Identification of antigenic linear peptides in the soil-transmitted helminth and Schistosoma mansoni proteome.

机构信息

Department of Virology, Parasitology, Immunology and Physiology, Ghent University, Merelbeke, Belgium.

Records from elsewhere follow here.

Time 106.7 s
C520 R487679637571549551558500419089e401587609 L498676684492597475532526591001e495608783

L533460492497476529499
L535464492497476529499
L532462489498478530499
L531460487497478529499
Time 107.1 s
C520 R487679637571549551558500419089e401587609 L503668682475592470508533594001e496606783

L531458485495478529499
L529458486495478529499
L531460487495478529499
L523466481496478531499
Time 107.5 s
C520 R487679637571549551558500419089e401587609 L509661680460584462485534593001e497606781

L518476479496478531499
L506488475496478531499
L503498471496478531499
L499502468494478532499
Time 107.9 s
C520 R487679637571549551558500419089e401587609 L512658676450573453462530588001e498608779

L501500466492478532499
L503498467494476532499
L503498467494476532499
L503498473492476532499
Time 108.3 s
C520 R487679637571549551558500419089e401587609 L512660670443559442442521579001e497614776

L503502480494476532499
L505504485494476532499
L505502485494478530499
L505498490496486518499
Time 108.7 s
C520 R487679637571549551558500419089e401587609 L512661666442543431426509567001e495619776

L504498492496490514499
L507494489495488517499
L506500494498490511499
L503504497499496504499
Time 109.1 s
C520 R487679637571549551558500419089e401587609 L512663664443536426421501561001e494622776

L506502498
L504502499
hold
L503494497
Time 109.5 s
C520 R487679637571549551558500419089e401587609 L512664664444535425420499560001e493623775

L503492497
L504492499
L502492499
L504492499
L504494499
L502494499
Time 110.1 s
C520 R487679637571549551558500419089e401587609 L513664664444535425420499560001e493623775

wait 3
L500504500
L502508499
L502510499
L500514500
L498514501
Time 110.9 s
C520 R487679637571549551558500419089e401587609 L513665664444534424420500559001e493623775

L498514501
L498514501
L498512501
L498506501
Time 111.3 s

Global Public Health R&D, Janssen Pharmaceutica NV, Beerse, Belgium.

出版信息

PLoS Negl Trop Dis. 2021 Apr 28;15(4):e0009369. doi: 10.1371/journal.pntd.0009369. eCollection 2021 Apr.

Abstract

The scientific community identified non stool-based biomarkers as the way forward to support soil-transmitted helminth (STH; Ascaris lumbricoides, Trichuris trichiura and the hookworms Ancylostoma duodenale and Necator americanus) and schistosome (S. mansoni and S. haematobium) deworming programs. This support is needed in making the decision of whether or not to stop preventive chemotherapy intervention efforts and to ultimately transition towards a post-intervention surveillance phase. We applied a two-step micro-array approach to identify antigenic linear epitopes in the STH and S. mansoni proteomes. In a first experiment, we identified antigenic peptides by applying sera from 24 STH and/or S. mansoni infected Ethiopian children on a high-density peptide microarray containing 3.3 million peptides derived from the complete STH and S. mansoni proteomes. A second array experiment with 170,185 peptides that were recognized in the first array was designed to identify non-specific antibody reactivity by applying sera from 24 healthy individuals from Belgium (a non-endemic country). From this array testing cascade, several peptides were identified for STH but none of them appeared to be unique for one species. We therefore concluded that for STH, none of the peptides revealed to be sufficiently sensitive or species specific. For S. mansoni, some promising peptides were identified prompting future investigation. Based on these results, it is unlikely that linear epitopes would be highly useful in detecting species-specific antibody responses to STH in endemic communities. For S. mansoni, one particular peptide of the micro-exon gene 12 (MEG-12) protein deserves further research. In addition, this study emphasizes the need of well-characterized biobanks for biomarker discovery, particularly when the integration of multiple disease programs is envisioned.

摘要

科学界已将非粪便生物标志物确认为支持土源性蠕虫(STH;蛔虫、鞭虫和十二指肠钩虫和美洲板口线虫)和血吸虫(曼氏血吸虫和埃及血吸虫)驱虫方案的未来方向。这是在决定是否停止预防性化疗干预措施以及最终过渡到干预后监测阶段时所必需的支持。我们应用两步微阵列方法来鉴定 STH 和 S. mansoni 蛋白质组中的抗原线性表位。在第一个实验中,我们通过应用来自 24 名 STH 和/或 S. mansoni 感染的埃塞俄比亚儿童的血清,在包含源自完整 STH 和 S. mansoni 蛋白质组的 330 万个肽的高密度肽微阵列上鉴定抗原肽。第二个阵列实验设计了 170,185 个肽,这些肽在第一个阵列中被识别出来,目的是通过应用来自比利时(非流行国家)的 24 名健康个体的血清来鉴定非特异性抗体反应。通过这个阵列测试级联,鉴定了一些用于 STH 的肽,但没有一个肽似乎是一种物种所特有的。因此,我们得出结论,对于 STH,没有一个肽被证明具有足够的敏感性或物种特异性。对于 S. mansoni,鉴定出了一些有前途的肽,这促使进一步研究。基于这些结果,线性表位不太可能在检测流行地区社区中针对 STH 的物种特异性抗体反应方面非常有用。对于 S. mansoni,微外显子基因 12(MEG-12)蛋白的一个特殊肽值得进一步研究。此外,这项研究强调了需要有特征明确的生物库来进行生物标志物发现,特别是当设想整合多个疾病项目时。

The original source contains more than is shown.